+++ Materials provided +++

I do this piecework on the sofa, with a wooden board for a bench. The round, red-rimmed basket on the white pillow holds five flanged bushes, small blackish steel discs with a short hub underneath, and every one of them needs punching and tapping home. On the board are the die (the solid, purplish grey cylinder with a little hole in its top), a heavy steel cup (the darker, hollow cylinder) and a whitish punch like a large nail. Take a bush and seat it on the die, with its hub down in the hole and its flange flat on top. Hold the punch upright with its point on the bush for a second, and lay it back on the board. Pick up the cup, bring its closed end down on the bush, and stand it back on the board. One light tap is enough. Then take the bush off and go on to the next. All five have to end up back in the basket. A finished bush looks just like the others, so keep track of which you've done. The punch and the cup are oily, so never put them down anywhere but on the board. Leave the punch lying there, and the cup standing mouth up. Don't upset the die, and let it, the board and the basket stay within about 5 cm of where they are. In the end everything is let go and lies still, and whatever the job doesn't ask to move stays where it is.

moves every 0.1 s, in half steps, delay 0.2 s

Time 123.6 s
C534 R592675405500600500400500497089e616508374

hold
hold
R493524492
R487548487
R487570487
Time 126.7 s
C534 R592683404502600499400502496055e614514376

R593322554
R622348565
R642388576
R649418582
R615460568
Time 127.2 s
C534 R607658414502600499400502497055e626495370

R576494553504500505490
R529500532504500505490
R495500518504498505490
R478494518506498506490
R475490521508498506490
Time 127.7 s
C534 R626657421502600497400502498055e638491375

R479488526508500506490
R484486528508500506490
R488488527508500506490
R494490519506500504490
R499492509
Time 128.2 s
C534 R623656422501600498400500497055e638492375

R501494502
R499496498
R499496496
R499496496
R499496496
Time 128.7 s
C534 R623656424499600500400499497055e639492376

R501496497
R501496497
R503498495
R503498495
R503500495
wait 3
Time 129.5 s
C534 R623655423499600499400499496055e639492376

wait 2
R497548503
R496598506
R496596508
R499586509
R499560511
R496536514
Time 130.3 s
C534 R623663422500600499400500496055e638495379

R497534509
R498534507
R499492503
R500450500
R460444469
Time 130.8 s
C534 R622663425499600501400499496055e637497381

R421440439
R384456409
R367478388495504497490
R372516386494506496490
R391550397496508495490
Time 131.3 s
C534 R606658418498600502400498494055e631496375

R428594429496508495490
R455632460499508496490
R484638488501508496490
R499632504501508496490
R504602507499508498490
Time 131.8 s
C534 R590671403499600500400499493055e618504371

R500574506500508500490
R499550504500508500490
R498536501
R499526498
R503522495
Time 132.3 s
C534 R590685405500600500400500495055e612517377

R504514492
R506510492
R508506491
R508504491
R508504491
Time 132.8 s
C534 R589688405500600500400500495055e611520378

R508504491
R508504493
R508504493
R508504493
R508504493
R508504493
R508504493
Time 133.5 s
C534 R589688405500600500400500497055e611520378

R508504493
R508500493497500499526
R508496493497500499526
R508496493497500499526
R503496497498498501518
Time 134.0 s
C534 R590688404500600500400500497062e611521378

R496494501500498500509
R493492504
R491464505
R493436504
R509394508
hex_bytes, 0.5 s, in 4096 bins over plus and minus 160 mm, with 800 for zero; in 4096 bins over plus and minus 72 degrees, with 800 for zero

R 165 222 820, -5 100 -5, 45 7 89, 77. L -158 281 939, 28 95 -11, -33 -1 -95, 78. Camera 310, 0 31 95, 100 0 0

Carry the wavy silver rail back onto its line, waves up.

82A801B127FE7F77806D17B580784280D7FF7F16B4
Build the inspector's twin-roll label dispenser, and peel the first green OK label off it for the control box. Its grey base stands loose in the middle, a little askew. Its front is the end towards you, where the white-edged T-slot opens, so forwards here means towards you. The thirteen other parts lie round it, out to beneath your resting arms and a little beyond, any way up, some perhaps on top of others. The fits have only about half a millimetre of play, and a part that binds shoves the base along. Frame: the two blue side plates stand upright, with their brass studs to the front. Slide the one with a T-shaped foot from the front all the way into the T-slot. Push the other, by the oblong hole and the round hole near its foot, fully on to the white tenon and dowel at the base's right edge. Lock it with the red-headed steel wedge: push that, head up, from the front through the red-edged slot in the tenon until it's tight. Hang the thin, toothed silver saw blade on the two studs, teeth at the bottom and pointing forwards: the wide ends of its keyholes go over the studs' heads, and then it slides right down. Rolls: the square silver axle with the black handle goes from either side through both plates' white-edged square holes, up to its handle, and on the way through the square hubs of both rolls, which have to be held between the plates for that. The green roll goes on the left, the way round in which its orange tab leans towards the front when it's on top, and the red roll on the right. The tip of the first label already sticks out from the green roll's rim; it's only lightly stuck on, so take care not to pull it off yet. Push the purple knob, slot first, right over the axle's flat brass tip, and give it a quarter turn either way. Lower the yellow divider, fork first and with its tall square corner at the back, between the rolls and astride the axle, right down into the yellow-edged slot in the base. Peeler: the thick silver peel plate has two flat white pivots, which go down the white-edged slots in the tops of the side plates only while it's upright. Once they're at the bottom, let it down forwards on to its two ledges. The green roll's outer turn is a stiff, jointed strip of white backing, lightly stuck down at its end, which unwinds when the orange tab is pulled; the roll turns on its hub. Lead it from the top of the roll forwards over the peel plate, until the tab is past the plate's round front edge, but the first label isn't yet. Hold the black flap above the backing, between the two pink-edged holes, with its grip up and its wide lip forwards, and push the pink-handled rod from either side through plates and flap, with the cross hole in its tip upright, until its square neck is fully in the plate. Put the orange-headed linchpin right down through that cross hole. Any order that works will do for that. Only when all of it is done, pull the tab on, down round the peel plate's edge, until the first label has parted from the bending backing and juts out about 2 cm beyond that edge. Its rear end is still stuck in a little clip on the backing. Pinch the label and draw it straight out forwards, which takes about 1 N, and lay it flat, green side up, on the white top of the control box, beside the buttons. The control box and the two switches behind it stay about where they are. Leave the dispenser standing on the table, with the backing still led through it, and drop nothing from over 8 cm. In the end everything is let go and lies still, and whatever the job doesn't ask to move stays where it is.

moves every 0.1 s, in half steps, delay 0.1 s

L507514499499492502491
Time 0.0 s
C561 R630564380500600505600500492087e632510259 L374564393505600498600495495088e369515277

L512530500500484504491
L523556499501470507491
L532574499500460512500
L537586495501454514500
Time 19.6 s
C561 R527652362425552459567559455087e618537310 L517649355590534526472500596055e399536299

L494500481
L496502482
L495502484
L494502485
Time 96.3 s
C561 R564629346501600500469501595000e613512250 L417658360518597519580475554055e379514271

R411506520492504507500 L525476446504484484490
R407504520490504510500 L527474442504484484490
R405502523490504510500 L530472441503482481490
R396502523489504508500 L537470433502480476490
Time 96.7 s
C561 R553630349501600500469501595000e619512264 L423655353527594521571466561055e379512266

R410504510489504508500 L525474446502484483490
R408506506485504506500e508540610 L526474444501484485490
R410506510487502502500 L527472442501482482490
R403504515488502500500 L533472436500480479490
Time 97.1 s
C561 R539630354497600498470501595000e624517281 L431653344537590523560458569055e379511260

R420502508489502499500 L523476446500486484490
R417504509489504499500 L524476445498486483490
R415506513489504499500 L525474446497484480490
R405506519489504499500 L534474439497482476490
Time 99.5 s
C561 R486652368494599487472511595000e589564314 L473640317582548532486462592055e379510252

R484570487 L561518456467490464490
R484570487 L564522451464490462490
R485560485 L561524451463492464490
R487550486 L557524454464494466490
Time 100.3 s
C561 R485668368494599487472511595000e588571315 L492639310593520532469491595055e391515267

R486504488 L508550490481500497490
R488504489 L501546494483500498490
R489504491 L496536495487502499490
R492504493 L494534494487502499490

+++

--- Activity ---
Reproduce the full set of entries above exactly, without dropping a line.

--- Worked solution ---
I do this piecework on the sofa, with a wooden board for a bench. The round, red-rimmed basket on the white pillow holds five flanged bushes, small blackish steel discs with a short hub underneath, and every one of them needs punching and tapping home. On the board are the die (the solid, purplish grey cylinder with a little hole in its top), a heavy steel cup (the darker, hollow cylinder) and a whitish punch like a large nail. Take a bush and seat it on the die, with its hub down in the hole and its flange flat on top. Hold the punch upright with its point on the bush for a second, and lay it back on the board. Pick up the cup, bring its closed end down on the bush, and stand it back on the board. One light tap is enough. Then take the bush off and go on to the next. All five have to end up back in the basket. A finished bush looks just like the others, so keep track of which you've done. The punch and the cup are oily, so never put them down anywhere but on the board. Leave the punch lying there, and the cup standing mouth up. Don't upset the die, and let it, the board and the basket stay within about 5 cm of where they are. In the end everything is let go and lies still, and whatever the job doesn't ask to move stays where it is.

moves every 0.1 s, in half steps, delay 0.2 s

Time 123.6 s
C534 R592675405500600500400500497089e616508374

hold
hold
R493524492
R487548487
R487570487
Time 126.7 s
C534 R592683404502600499400502496055e614514376

R593322554
R622348565
R642388576
R649418582
R615460568
Time 127.2 s
C534 R607658414502600499400502497055e626495370

R576494553504500505490
R529500532504500505490
R495500518504498505490
R478494518506498506490
R475490521508498506490
Time 127.7 s
C534 R626657421502600497400502498055e638491375

R479488526508500506490
R484486528508500506490
R488488527508500506490
R494490519506500504490
R499492509
Time 128.2 s
C534 R623656422501600498400500497055e638492375

R501494502
R499496498
R499496496
R499496496
R499496496
Time 128.7 s
C534 R623656424499600500400499497055e639492376

R501496497
R501496497
R503498495
R503498495
R503500495
wait 3
Time 129.5 s
C534 R623655423499600499400499496055e639492376

wait 2
R497548503
R496598506
R496596508
R499586509
R499560511
R496536514
Time 130.3 s
C534 R623663422500600499400500496055e638495379

R497534509
R498534507
R499492503
R500450500
R460444469
Time 130.8 s
C534 R622663425499600501400499496055e637497381

R421440439
R384456409
R367478388495504497490
R372516386494506496490
R391550397496508495490
Time 131.3 s
C534 R606658418498600502400498494055e631496375

R428594429496508495490
R455632460499508496490
R484638488501508496490
R499632504501508496490
R504602507499508498490
Time 131.8 s
C534 R590671403499600500400499493055e618504371

R500574506500508500490
R499550504500508500490
R498536501
R499526498
R503522495
Time 132.3 s
C534 R590685405500600500400500495055e612517377

R504514492
R506510492
R508506491
R508504491
R508504491
Time 132.8 s
C534 R589688405500600500400500495055e611520378

R508504491
R508504493
R508504493
R508504493
R508504493
R508504493
R508504493
Time 133.5 s
C534 R589688405500600500400500497055e611520378

R508504493
R508500493497500499526
R508496493497500499526
R508496493497500499526
R503496497498498501518
Time 134.0 s
C534 R590688404500600500400500497062e611521378

R496494501500498500509
R493492504
R491464505
R493436504
R509394508
hex_bytes, 0.5 s, in 4096 bins over plus and minus 160 mm, with 800 for zero; in 4096 bins over plus and minus 72 degrees, with 800 for zero

R 165 222 820, -5 100 -5, 45 7 89, 77. L -158 281 939, 28 95 -11, -33 -1 -95, 78. Camera 310, 0 31 95, 100 0 0

Carry the wavy silver rail back onto its line, waves up.

82A801B127FE7F77806D17B580784280D7FF7F16B4
Build the inspector's twin-roll label dispenser, and peel the first green OK label off it for the control box. Its grey base stands loose in the middle, a little askew. Its front is the end towards you, where the white-edged T-slot opens, so forwards here means towards you. The thirteen other parts lie round it, out to beneath your resting arms and a little beyond, any way up, some perhaps on top of others. The fits have only about half a millimetre of play, and a part that binds shoves the base along. Frame: the two blue side plates stand upright, with their brass studs to the front. Slide the one with a T-shaped foot from the front all the way into the T-slot. Push the other, by the oblong hole and the round hole near its foot, fully on to the white tenon and dowel at the base's right edge. Lock it with the red-headed steel wedge: push that, head up, from the front through the red-edged slot in the tenon until it's tight. Hang the thin, toothed silver saw blade on the two studs, teeth at the bottom and pointing forwards: the wide ends of its keyholes go over the studs' heads, and then it slides right down. Rolls: the square silver axle with the black handle goes from either side through both plates' white-edged square holes, up to its handle, and on the way through the square hubs of both rolls, which have to be held between the plates for that. The green roll goes on the left, the way round in which its orange tab leans towards the front when it's on top, and the red roll on the right. The tip of the first label already sticks out from the green roll's rim; it's only lightly stuck on, so take care not to pull it off yet. Push the purple knob, slot first, right over the axle's flat brass tip, and give it a quarter turn either way. Lower the yellow divider, fork first and with its tall square corner at the back, between the rolls and astride the axle, right down into the yellow-edged slot in the base. Peeler: the thick silver peel plate has two flat white pivots, which go down the white-edged slots in the tops of the side plates only while it's upright. Once they're at the bottom, let it down forwards on to its two ledges. The green roll's outer turn is a stiff, jointed strip of white backing, lightly stuck down at its end, which unwinds when the orange tab is pulled; the roll turns on its hub. Lead it from the top of the roll forwards over the peel plate, until the tab is past the plate's round front edge, but the first label isn't yet. Hold the black flap above the backing, between the two pink-edged holes, with its grip up and its wide lip forwards, and push the pink-handled rod from either side through plates and flap, with the cross hole in its tip upright, until its square neck is fully in the plate. Put the orange-headed linchpin right down through that cross hole. Any order that works will do for that. Only when all of it is done, pull the tab on, down round the peel plate's edge, until the first label has parted from the bending backing and juts out about 2 cm beyond that edge. Its rear end is still stuck in a little clip on the backing. Pinch the label and draw it straight out forwards, which takes about 1 N, and lay it flat, green side up, on the white top of the control box, beside the buttons. The control box and the two switches behind it stay about where they are. Leave the dispenser standing on the table, with the backing still led through it, and drop nothing from over 8 cm. In the end everything is let go and lies still, and whatever the job doesn't ask to move stays where it is.

moves every 0.1 s, in half steps, delay 0.1 s

L507514499499492502491
Time 0.0 s
C561 R630564380500600505600500492087e632510259 L374564393505600498600495495088e369515277

L512530500500484504491
L523556499501470507491
L532574499500460512500
L537586495501454514500
Time 19.6 s
C561 R527652362425552459567559455087e618537310 L517649355590534526472500596055e399536299

L494500481
L496502482
L495502484
L494502485
Time 96.3 s
C561 R564629346501600500469501595000e613512250 L417658360518597519580475554055e379514271

R411506520492504507500 L525476446504484484490
R407504520490504510500 L527474442504484484490
R405502523490504510500 L530472441503482481490
R396502523489504508500 L537470433502480476490
Time 96.7 s
C561 R553630349501600500469501595000e619512264 L423655353527594521571466561055e379512266

R410504510489504508500 L525474446502484483490
R408506506485504506500e508540610 L526474444501484485490
R410506510487502502500 L527472442501482482490
R403504515488502500500 L533472436500480479490
Time 97.1 s
C561 R539630354497600498470501595000e624517281 L431653344537590523560458569055e379511260

R420502508489502499500 L523476446500486484490
R417504509489504499500 L524476445498486483490
R415506513489504499500 L525474446497484480490
R405506519489504499500 L534474439497482476490
Time 99.5 s
C561 R486652368494599487472511595000e589564314 L473640317582548532486462592055e379510252

R484570487 L561518456467490464490
R484570487 L564522451464490462490
R485560485 L561524451463492464490
R487550486 L557524454464494466490
Time 100.3 s
C561 R485668368494599487472511595000e588571315 L492639310593520532469491595055e391515267

R486504488 L508550490481500497490
R488504489 L501546494483500498490
R489504491 L496536495487502499490
R492504493 L494534494487502499490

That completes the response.